Takie rozwiązanie nie jest skierowane do wszystkich – przede wszystkim nie może być stosowane u dzieci i młodzieży szkolnej, która w porannych godzinach przyswaja dużą dawkę wiedzy, a ich mózg musi mieć odpowiedni zastrzyk energii już we wcześniejszych porach.
Nie polecam także tego sposobu odżywiania osobom, które mają problemy z poziomem glukozy we krwi. Dla cukrzyków, czy też insulinoopornych, niedostarczanie zalecanej ilości glukozy z pożywienia po tak długim poście, może być niebezpieczne.

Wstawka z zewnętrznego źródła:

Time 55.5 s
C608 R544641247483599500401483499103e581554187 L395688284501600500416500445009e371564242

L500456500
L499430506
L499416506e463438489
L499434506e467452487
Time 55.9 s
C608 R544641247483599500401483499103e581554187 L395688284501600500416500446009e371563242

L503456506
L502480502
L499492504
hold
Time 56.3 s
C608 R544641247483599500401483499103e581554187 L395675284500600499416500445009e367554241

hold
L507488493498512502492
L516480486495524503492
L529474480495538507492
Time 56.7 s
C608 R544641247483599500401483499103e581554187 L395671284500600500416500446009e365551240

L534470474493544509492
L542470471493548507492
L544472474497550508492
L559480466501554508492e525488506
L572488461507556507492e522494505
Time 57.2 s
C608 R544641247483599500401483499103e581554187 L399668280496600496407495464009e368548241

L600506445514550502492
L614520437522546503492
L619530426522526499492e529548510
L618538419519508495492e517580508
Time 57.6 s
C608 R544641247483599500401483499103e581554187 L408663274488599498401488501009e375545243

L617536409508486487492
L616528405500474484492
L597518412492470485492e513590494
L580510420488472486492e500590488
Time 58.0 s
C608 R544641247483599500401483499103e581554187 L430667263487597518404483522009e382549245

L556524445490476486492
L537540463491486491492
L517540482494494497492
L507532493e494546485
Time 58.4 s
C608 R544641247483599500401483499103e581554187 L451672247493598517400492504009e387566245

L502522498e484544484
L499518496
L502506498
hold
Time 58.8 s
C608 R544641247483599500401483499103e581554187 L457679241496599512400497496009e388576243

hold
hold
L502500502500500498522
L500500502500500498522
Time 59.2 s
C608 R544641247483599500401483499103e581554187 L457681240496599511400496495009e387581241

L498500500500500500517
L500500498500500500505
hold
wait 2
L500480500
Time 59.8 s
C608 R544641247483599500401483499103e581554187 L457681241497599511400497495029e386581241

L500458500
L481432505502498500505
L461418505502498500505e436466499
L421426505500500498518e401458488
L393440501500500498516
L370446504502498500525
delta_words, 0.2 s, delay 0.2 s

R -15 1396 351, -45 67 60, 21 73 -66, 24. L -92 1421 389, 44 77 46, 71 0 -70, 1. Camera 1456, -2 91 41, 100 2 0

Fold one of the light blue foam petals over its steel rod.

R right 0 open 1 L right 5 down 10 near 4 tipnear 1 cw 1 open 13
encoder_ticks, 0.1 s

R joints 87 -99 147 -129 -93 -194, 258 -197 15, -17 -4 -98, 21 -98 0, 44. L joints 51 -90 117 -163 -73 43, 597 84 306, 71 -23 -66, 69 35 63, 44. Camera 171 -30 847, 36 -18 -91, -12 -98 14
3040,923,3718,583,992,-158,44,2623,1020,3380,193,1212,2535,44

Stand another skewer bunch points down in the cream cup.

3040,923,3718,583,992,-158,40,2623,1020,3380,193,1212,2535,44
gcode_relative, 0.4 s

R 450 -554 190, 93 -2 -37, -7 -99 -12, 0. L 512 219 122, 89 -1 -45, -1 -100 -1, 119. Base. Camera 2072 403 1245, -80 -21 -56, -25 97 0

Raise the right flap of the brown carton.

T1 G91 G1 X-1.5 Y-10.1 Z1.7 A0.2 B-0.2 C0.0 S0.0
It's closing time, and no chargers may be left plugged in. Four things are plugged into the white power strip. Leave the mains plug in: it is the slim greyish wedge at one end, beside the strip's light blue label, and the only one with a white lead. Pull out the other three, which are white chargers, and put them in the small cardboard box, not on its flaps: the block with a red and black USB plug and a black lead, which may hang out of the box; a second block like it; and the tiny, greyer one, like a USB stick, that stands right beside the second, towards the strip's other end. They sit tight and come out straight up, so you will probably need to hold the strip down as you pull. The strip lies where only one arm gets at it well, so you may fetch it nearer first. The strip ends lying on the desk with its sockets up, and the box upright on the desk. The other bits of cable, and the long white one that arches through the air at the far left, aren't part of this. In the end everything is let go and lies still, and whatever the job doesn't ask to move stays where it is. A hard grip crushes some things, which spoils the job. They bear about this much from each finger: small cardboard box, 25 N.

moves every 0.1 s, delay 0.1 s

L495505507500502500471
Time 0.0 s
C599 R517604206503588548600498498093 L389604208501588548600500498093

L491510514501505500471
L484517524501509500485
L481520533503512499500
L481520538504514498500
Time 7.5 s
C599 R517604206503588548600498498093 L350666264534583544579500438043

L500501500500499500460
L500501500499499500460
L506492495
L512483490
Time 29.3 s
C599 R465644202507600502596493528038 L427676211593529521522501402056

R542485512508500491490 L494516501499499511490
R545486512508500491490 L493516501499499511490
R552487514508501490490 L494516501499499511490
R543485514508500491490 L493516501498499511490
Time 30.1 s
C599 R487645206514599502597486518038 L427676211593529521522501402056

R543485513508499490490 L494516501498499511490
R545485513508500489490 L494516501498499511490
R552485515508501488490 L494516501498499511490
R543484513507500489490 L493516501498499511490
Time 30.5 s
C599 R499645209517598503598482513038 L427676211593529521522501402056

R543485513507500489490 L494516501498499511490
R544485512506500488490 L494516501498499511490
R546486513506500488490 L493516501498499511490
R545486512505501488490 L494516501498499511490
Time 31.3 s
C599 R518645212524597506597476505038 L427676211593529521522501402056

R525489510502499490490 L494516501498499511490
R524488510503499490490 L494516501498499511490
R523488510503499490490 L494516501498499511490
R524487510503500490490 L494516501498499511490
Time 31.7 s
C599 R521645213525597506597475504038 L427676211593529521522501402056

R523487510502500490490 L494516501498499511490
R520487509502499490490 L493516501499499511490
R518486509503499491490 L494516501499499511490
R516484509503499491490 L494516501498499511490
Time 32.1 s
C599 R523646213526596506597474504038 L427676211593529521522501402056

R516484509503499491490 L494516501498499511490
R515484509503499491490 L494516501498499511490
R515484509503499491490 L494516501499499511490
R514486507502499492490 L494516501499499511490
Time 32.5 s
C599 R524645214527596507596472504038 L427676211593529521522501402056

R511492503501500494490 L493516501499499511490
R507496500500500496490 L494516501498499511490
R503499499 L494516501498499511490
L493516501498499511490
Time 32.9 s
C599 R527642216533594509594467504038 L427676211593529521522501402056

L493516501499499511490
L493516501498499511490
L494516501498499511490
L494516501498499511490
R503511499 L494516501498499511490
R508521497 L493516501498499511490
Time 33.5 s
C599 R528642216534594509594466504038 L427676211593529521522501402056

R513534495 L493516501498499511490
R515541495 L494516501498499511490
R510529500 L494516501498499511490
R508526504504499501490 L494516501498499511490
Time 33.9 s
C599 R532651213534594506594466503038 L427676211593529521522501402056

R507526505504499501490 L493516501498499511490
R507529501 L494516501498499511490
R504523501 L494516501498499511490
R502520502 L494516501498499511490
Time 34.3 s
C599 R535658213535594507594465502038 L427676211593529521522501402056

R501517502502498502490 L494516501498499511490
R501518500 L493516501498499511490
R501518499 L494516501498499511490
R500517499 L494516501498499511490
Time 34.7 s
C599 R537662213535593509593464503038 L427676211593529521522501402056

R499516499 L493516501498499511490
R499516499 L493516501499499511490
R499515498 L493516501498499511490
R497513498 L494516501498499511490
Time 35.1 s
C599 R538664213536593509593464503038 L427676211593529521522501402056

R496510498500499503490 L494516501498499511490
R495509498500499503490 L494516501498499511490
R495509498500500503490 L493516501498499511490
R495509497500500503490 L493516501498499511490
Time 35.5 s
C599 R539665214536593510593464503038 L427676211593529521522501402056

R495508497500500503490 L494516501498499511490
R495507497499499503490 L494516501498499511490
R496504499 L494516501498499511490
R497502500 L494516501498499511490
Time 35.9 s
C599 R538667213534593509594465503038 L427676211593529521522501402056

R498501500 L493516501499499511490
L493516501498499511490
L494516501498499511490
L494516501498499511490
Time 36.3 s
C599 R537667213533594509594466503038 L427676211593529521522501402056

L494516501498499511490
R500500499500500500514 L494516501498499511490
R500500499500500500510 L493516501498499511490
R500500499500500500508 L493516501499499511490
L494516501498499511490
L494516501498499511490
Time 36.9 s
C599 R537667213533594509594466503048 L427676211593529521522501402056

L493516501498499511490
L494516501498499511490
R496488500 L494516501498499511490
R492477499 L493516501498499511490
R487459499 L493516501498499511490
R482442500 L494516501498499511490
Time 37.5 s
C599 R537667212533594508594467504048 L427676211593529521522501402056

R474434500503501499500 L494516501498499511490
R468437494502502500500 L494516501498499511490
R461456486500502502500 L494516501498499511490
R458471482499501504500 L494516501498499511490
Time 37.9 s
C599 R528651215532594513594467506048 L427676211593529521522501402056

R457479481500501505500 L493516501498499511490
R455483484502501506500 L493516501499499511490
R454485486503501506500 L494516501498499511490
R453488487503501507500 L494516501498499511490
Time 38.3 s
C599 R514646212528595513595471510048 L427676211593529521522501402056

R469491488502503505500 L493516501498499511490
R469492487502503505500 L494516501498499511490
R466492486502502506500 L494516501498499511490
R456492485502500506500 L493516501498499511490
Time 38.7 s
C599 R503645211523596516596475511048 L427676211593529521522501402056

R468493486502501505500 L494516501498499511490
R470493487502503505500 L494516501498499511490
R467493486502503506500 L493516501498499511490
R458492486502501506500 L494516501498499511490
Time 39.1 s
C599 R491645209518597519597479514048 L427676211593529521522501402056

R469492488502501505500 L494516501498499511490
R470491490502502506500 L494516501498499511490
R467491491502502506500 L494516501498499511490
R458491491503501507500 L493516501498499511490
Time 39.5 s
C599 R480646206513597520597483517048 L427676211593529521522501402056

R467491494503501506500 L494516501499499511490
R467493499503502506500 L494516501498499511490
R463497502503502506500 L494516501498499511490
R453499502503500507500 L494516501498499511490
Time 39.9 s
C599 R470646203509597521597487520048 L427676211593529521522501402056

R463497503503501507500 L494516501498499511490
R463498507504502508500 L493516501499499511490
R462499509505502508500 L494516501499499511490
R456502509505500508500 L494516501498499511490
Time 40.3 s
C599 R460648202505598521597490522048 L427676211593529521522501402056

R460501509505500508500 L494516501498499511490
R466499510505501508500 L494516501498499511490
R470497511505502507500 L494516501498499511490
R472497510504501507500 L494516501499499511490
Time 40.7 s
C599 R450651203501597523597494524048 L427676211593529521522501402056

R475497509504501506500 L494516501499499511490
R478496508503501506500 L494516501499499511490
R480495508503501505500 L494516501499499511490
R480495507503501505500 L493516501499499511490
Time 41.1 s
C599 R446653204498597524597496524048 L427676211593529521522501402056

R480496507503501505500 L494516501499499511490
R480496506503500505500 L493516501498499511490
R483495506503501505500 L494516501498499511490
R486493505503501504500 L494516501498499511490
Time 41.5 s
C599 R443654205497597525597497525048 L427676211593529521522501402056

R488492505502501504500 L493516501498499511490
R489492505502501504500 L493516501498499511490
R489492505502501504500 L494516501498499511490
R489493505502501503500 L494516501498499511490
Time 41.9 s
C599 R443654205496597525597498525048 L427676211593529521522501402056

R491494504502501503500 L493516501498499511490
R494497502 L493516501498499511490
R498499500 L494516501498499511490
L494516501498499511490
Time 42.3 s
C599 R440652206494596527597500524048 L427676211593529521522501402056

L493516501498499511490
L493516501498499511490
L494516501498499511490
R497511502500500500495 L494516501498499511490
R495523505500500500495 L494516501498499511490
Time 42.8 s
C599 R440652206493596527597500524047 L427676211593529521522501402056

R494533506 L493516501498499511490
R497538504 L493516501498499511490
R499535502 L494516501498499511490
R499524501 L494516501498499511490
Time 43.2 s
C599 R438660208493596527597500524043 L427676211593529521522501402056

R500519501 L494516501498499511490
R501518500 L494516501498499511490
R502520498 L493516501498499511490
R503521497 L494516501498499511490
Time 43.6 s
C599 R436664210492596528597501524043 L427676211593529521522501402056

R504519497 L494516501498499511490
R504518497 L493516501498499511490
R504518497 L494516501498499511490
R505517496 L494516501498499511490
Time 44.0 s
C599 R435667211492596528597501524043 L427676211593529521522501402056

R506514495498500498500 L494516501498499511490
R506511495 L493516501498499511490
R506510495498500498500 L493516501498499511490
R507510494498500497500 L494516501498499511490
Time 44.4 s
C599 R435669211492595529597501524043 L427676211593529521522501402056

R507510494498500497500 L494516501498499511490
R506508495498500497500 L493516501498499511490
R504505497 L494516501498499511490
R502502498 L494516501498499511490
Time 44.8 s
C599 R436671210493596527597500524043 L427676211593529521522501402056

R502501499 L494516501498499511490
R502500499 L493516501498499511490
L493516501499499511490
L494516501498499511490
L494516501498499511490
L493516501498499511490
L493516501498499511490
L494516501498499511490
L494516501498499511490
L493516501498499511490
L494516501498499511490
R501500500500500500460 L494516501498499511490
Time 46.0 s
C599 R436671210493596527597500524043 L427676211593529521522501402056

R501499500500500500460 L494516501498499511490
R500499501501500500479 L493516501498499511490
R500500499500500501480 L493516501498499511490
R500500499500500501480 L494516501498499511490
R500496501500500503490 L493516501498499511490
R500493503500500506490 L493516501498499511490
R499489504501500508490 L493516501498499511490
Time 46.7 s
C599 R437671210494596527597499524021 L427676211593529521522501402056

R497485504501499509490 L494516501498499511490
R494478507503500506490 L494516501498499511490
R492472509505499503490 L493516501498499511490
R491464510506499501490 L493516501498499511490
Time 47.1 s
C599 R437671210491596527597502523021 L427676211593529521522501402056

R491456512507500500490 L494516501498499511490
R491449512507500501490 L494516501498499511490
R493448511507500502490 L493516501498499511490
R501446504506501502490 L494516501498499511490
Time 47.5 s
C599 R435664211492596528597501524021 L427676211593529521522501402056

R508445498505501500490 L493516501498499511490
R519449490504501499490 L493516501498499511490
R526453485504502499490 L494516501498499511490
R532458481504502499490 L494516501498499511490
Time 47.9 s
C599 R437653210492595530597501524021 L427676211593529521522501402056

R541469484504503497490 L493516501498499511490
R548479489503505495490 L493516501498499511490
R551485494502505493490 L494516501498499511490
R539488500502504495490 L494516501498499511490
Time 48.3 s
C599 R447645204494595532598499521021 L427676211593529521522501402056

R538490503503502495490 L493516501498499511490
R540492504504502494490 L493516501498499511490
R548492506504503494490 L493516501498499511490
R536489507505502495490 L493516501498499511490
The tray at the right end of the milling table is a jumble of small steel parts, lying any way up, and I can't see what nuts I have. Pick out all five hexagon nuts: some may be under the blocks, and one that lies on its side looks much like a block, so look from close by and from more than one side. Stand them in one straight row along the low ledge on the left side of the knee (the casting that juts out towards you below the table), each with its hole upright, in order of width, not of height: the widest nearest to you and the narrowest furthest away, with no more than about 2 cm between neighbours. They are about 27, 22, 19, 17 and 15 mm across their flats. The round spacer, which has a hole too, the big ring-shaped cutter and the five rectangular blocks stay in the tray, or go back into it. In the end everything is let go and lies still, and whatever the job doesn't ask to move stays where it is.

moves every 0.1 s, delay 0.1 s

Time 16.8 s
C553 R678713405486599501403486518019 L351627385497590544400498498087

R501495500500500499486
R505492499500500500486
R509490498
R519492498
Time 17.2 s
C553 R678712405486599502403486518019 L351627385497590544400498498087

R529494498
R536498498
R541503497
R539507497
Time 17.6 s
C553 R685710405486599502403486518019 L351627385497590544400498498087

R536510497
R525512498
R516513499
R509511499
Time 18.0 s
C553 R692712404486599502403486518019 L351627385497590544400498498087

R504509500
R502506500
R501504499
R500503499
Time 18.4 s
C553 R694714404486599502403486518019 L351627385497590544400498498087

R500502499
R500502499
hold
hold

Jak każdą metodę odżywiania, IF należy wypróbować na własnej skórze. Nie musi być ona zbawienna dla każdego, ponieważ niektórzy po prostu nie mogą funkcjonować na „głodzie”, co nie tylko objawia się ssaniem w żołądku, ale także uciążliwymi bólami głowy.
Czasem jednak warto spróbować, ponieważ do wielu rzeczy nasz organizm jest w stanie się przystosować.